Catheters used in hospitals are typically coated with antibiotics to reduce the risk of infection. However, inserting catheters into the bladder causes an inflammatory response that results in the catheter being covered with a blood-clotting protein known as fibrinogen. The researchers found that the bacteria used long, thin hairs known as pili to anchor themselves to the fibrinogen and form biofilms which protected the bacteria from antibiotics and immune cells and enabled bacteria to infect the lining of the bladder.

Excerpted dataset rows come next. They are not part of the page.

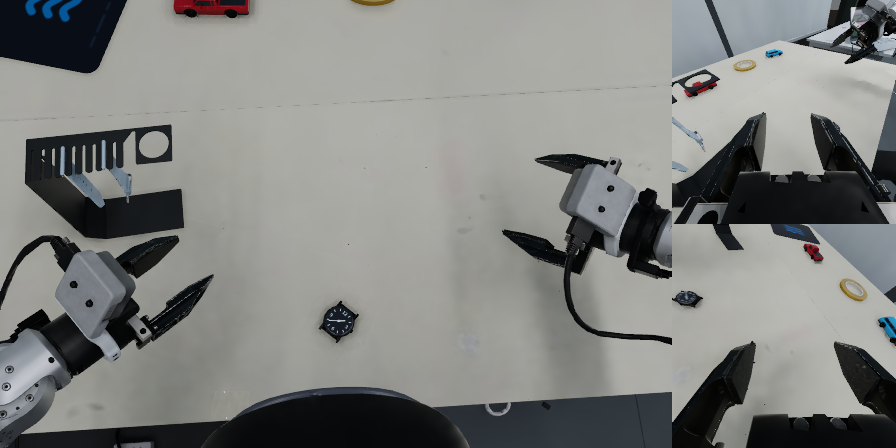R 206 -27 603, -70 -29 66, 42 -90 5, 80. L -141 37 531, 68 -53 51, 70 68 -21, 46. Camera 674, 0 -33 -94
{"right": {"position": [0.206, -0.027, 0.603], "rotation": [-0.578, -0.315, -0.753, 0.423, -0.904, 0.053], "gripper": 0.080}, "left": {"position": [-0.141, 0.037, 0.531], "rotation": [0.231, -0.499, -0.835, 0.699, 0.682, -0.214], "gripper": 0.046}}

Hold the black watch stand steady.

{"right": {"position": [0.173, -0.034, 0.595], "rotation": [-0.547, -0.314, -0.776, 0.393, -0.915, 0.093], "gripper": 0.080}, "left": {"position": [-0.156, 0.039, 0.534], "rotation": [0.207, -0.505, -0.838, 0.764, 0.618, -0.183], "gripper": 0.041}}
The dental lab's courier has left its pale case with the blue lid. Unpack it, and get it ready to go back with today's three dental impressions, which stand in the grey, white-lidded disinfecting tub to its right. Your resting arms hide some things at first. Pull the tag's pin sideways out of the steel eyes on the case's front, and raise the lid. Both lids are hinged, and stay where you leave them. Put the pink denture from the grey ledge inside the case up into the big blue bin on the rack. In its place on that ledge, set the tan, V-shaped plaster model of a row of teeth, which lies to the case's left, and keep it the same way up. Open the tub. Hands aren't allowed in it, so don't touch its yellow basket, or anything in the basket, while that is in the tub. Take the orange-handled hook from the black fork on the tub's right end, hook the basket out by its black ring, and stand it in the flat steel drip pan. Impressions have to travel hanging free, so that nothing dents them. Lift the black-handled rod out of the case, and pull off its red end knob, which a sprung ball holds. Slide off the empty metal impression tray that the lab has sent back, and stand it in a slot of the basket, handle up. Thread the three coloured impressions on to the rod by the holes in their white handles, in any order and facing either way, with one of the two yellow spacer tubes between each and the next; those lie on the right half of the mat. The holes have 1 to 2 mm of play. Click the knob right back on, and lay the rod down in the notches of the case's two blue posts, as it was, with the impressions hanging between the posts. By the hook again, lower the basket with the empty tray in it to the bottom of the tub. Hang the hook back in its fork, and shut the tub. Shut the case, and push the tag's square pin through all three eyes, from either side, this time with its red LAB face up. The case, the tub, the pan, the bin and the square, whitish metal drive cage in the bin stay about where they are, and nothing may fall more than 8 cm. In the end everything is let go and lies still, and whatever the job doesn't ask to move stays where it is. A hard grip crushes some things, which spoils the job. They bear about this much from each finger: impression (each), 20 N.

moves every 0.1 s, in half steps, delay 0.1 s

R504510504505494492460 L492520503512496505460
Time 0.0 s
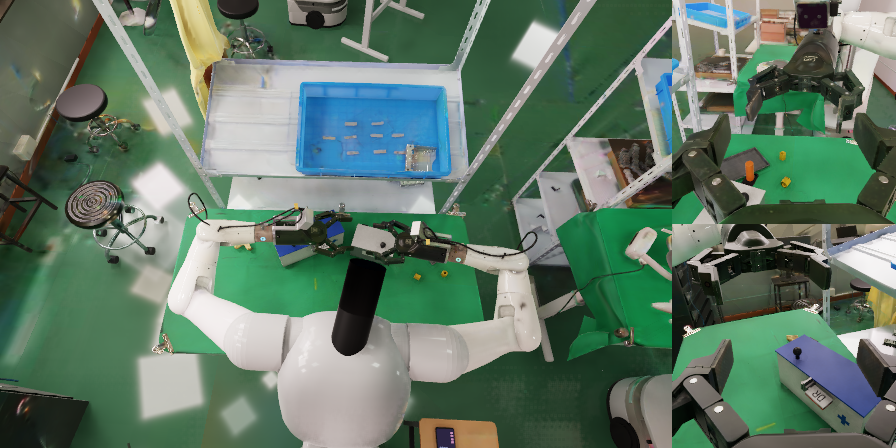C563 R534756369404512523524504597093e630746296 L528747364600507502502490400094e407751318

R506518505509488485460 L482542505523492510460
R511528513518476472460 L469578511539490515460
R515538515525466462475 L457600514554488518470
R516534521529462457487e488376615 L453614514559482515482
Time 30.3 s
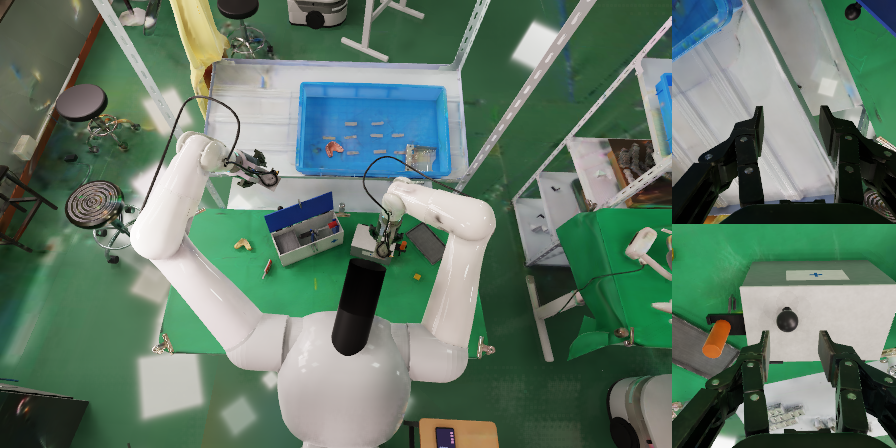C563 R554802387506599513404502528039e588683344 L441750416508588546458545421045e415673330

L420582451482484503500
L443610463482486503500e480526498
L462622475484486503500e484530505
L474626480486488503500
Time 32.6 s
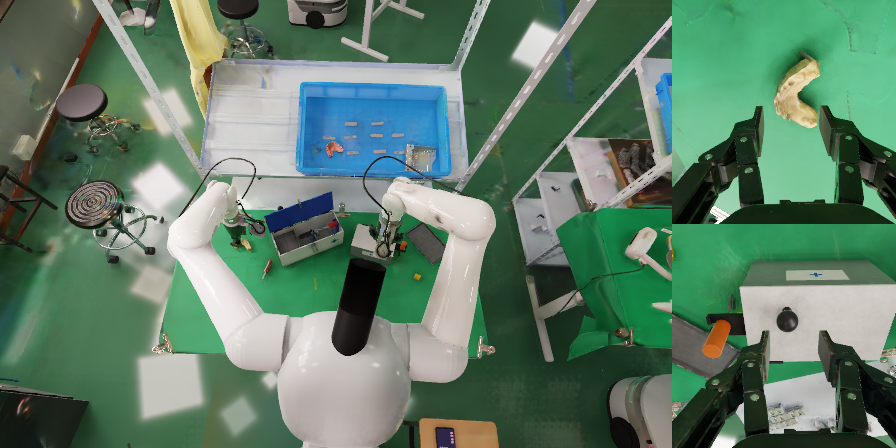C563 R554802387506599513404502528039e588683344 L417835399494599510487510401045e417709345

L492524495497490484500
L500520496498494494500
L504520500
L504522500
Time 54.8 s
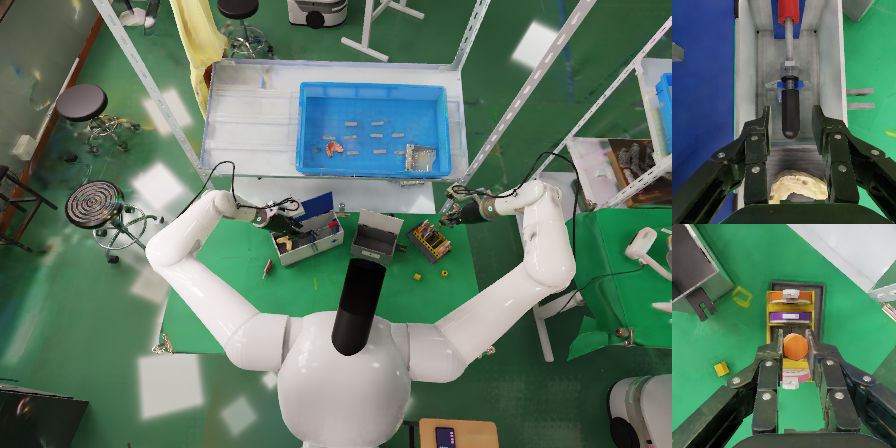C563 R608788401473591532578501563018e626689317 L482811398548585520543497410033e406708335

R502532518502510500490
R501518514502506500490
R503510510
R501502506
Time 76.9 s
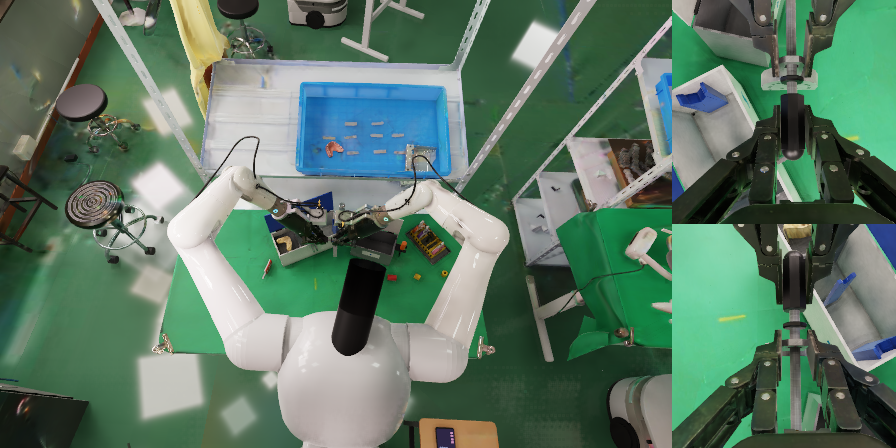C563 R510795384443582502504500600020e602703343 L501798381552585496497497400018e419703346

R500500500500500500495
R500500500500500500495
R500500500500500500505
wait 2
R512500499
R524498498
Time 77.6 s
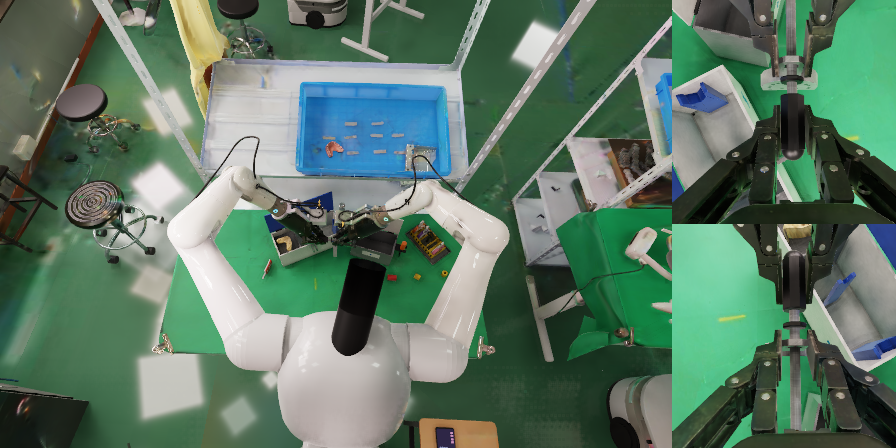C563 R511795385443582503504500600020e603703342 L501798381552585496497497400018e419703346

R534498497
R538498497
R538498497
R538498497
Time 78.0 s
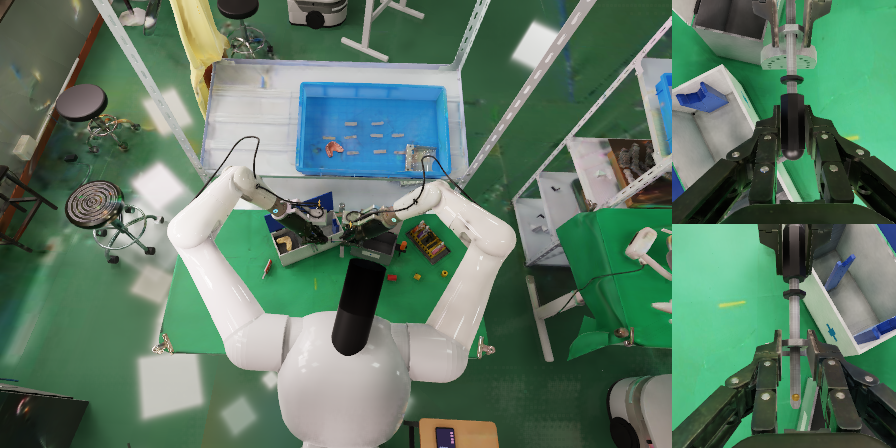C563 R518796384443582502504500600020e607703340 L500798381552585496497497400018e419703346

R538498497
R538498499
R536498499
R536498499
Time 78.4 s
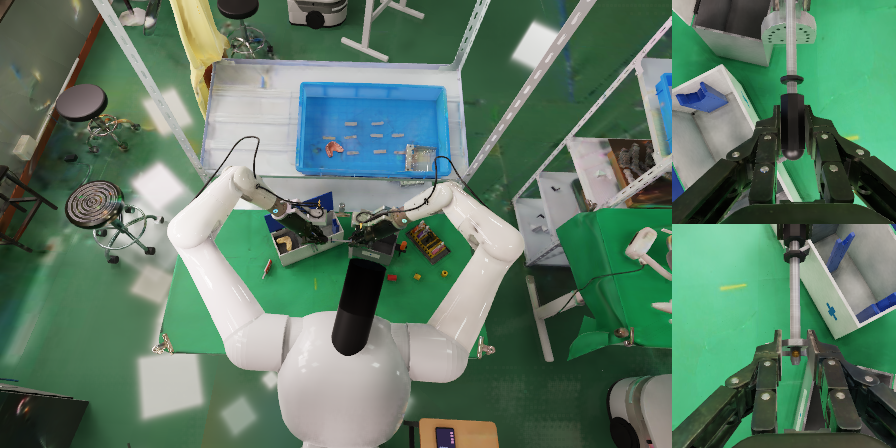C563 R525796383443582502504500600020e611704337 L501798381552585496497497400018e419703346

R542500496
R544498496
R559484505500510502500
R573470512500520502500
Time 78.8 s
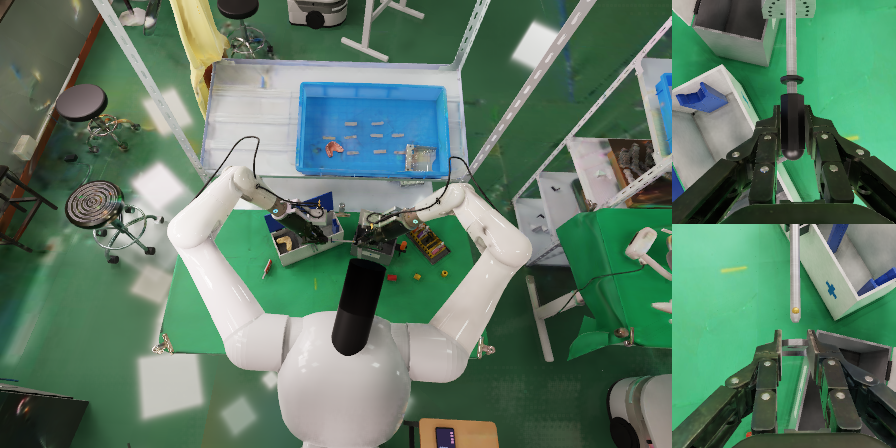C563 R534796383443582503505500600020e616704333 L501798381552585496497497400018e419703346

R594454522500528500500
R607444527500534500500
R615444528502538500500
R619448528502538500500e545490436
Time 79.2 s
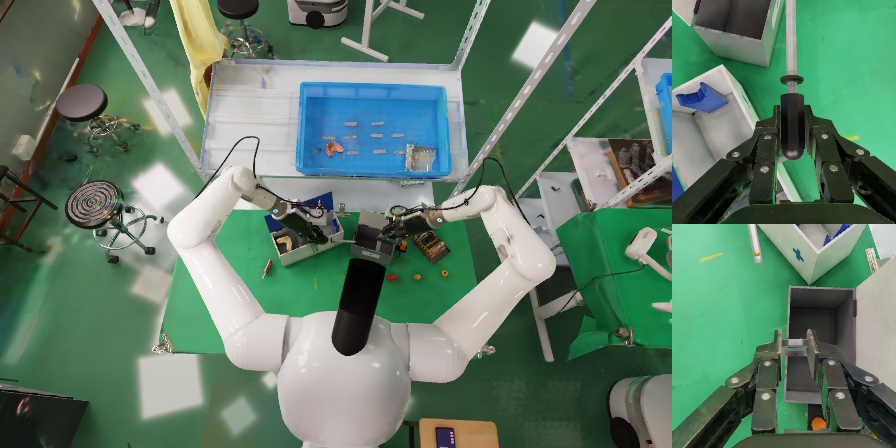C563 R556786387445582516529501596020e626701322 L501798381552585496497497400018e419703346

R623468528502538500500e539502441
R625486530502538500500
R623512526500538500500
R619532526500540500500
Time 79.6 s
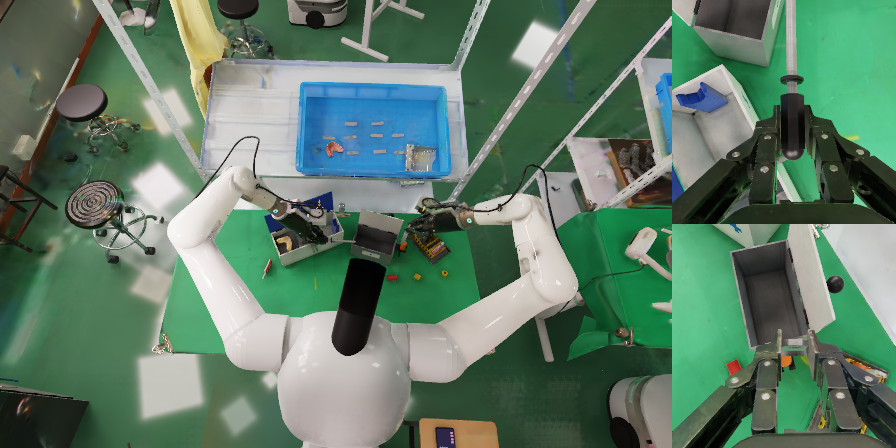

In the study, Flores-Mireles and her colleagues used the bacteria Enterococcus faecalis, which is a common cause of catheter-associated urinary tract infections. They found that a protein on the end of the pili, EbpA, was actually responsible for binding to fibrinogen and allowing the bacteria to begin forming biofilms. 

Working on mice models, the researchers surgically implanted a small segment of catheter into the bladder and exposed the mice to E. faecalis. When they prevented these bacteria from making EbpA, they couldn’t start infections in the mice.

The researchers then injected the mice with a vaccine containing EbpA which caused an immune system response of antibody production, resulting in blocking of the EbpA and stopping the infectious process.

As the next steps, the researchers are testing whether the vaccine can help mice fight and conquer established infections of E. faecalis. They are also trying to develop a monoclonal antibody that can block the EbpA protein, thus preventing catheter-associated infections.

“We took a closer look at this protein and found that one-half of it is essential for binding to fibrinogen to induce infections,” Flores-Mireles said. “The segment of genetic code that makes this part of the protein is also found in the genes of many other bacteria that cause urinary tract infections, so a vaccine, antibody, or drug that blocks this part of the protein may help prevent other infections linked to catheters in the urinary tract and in other parts of the body.”

The study is available online Sept. 17 in Science Translational Medicine.